Kidwithnoeyes
En matière de premières parties, on a parfois la sensation que la « star » de la soirée fait sa B. A., façon petit don annuel aux Restos du Cœur pour se donner bonne conscience… Certes, le cadeau est empoisonné : l’aspirant artiste (ou vedette) doit rallier à sa cause un public généralement froid, si ce n’est carrément goujat. Et en fin de soirée, après quelque beuverie spleenesque, le bougre risque fort de remiser guitare et perfecto pour le restant de ses jours… Mais parfois, l’élu est bon, même très bon. Moment béni, satisfaction de voir grandir sur scène un « vrai », un « pur »… illumination !

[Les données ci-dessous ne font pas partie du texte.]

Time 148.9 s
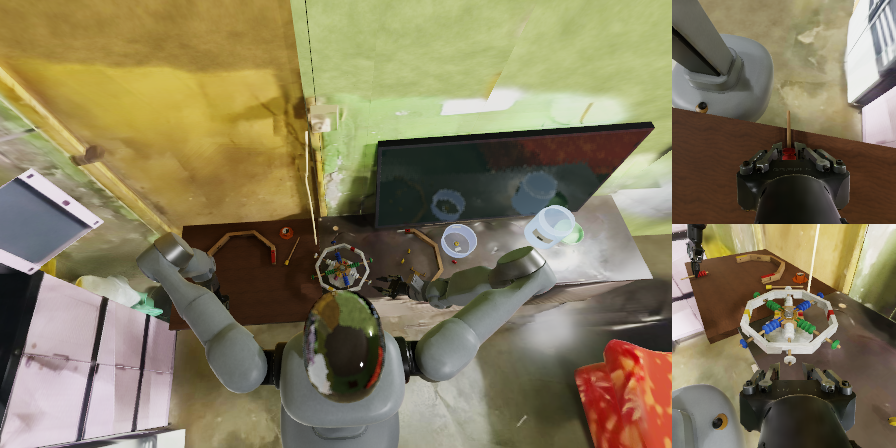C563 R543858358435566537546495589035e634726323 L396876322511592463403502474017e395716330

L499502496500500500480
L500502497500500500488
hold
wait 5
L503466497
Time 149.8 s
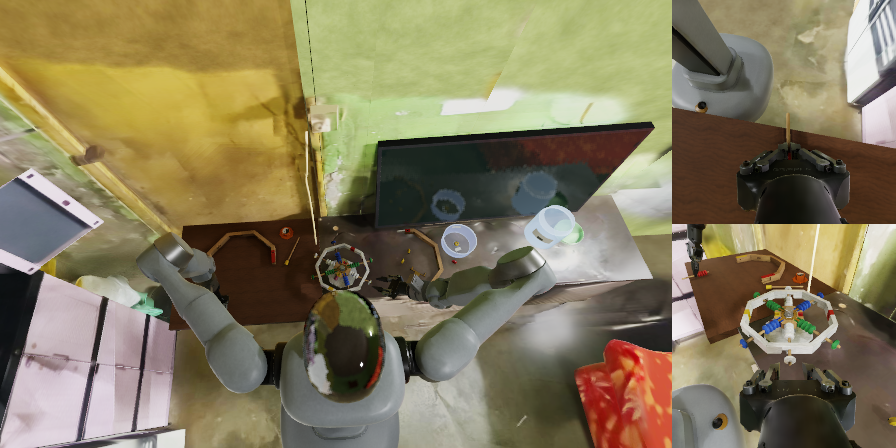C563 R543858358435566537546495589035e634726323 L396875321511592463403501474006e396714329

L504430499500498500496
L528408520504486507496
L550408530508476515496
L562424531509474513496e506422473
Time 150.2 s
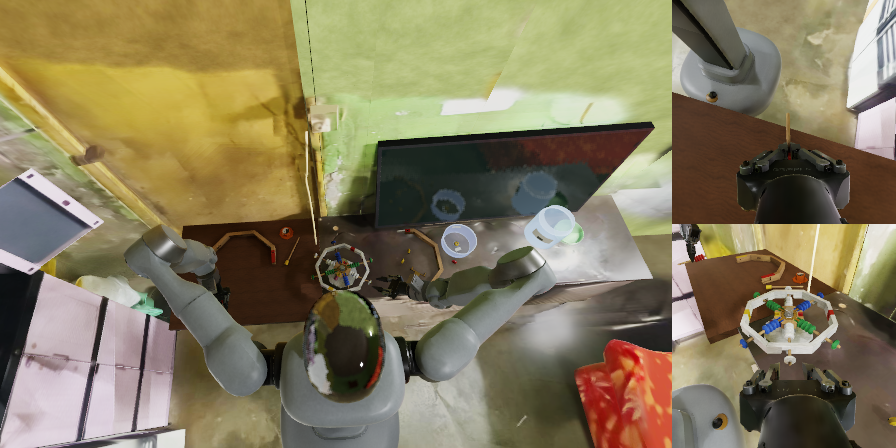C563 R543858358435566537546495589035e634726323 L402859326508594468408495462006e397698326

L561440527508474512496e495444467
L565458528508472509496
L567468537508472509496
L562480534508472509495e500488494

Concert de Yael Naim, le 28 janvier dernier à la Cigale. J’attends avec impatience l’arrivée de cette pétillante brune, dont la présence scénique m’avait déjà époustouflée en 2008. Une vraie grâce et surtout l’amour fou de la musique qu’elle partage avec David Donatien, sa bande de musiciens et le public. Je suis venue pour elle, rien que pour elle et, comme chacun le sait, les dernières minutes sont toujours les plus insoutenables… Quand arrive kidwithnoeyes (Clément Verzi, compositeur et chanteur, accompagné de son guitariste, tandis que le parolier Ryan Le Garrec reste dans l’ombre), je continue bassement la conversation entamée avec mon amie de collège, façon « bavardage dans le dos du prof ». Deux lycéennes roucoulantes nous font les gros yeux… On s’interrompt bon gré mal gré, en pouffant pour la forme.

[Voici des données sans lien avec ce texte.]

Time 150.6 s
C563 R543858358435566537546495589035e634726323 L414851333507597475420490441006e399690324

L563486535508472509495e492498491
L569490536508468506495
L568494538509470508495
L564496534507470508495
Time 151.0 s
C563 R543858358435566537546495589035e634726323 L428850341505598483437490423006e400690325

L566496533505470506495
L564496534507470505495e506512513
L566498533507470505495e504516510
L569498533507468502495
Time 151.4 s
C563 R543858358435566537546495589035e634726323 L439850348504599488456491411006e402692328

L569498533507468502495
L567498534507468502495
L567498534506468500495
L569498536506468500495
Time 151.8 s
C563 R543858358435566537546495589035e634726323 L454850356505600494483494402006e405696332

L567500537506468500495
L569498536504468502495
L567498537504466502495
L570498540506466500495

Rien de nouveau sous le soleil, me dis-je d’abord. Le chanteur a sûrement beaucoup écouté Jeff Buckley et Rufus Wainwright, peut-être un peu Mercury Rev et Hawksley Workman (période songwriter romantique). Sa voix prend des teintes californiennes, c’est sympa mais ça casse pas trois pattes à un canard et ma copine était justement en train de me raconter un potin « pavé dans la mare » avant qu’on ne soit interrompues…

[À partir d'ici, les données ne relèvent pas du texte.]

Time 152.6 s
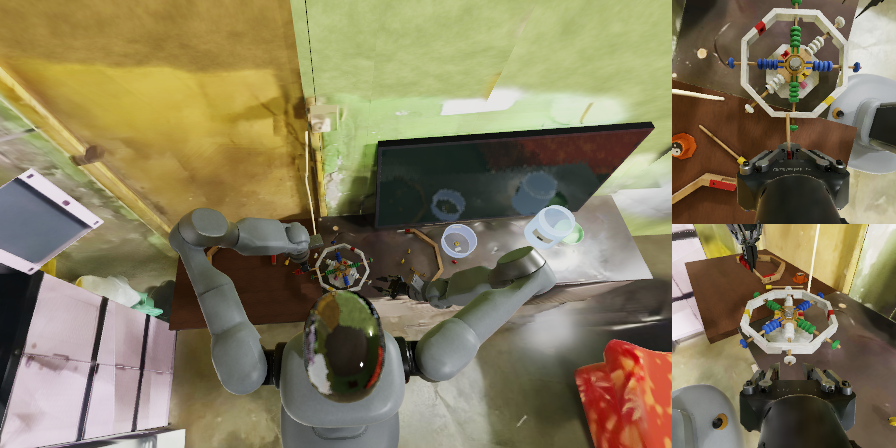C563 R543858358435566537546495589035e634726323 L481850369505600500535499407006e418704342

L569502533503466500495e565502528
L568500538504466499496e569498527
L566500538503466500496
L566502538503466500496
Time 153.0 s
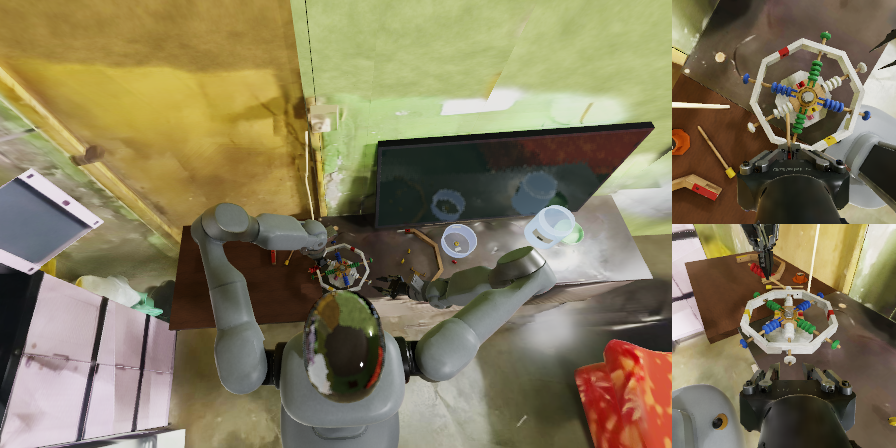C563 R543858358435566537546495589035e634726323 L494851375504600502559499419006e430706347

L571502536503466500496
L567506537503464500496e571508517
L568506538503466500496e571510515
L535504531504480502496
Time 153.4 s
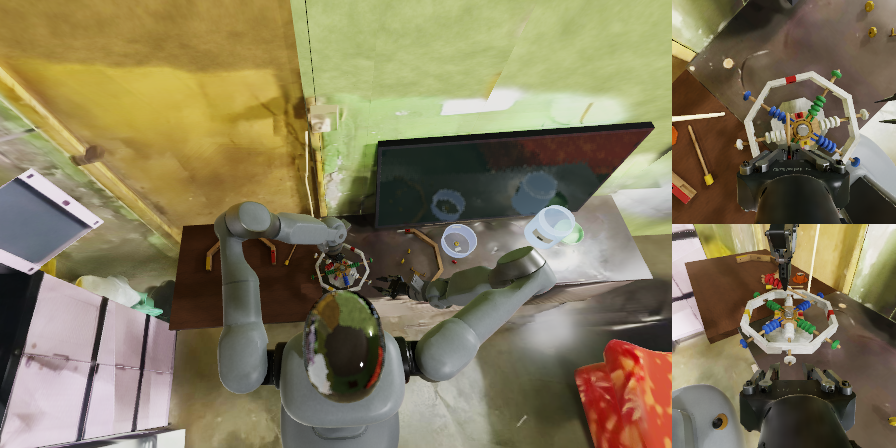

Et puis le charme opère, tout doucement, parce que j’arrête de vouloir à tout prix le trouver nul, parce que lui trouve peu à peu sa place et sa voix (comme Colin Firth dans Le Discours d’un roi, tiens) et parce que les textes – qu’il interprète avec émotion et ce petit supplément d’âme si précieux – racontent un peu de nos vies à tous. Beaucoup de chansons en anglais, mais lorsqu’il s’exprime dans la langue de Molière, il rembourre la mélodie d’une VRAIE mélancolie qui fait souvent défaut à la scène française, bien trop premier degré à mon goût. Entre deux prestations, il nous narre son aventure, commencée il y a deux ans alors qu’il est veilleur de nuit dans un hôtel et qu’un copain l’inonde de textes. Voix chevrotante, yeux baissés… si sa maladresse n’est pas une posture, on a envie de lui injecter un peu d’assurance et de lui dire que sa musique a des tripes. Non, en fait on a envie de lui dire merci. Applaudissements du public… conquis.
Kidwithnoeyes sera en concert lors du Festival d’Amiens, le 2 avril au Centre Léo Lagrange d’Amiens.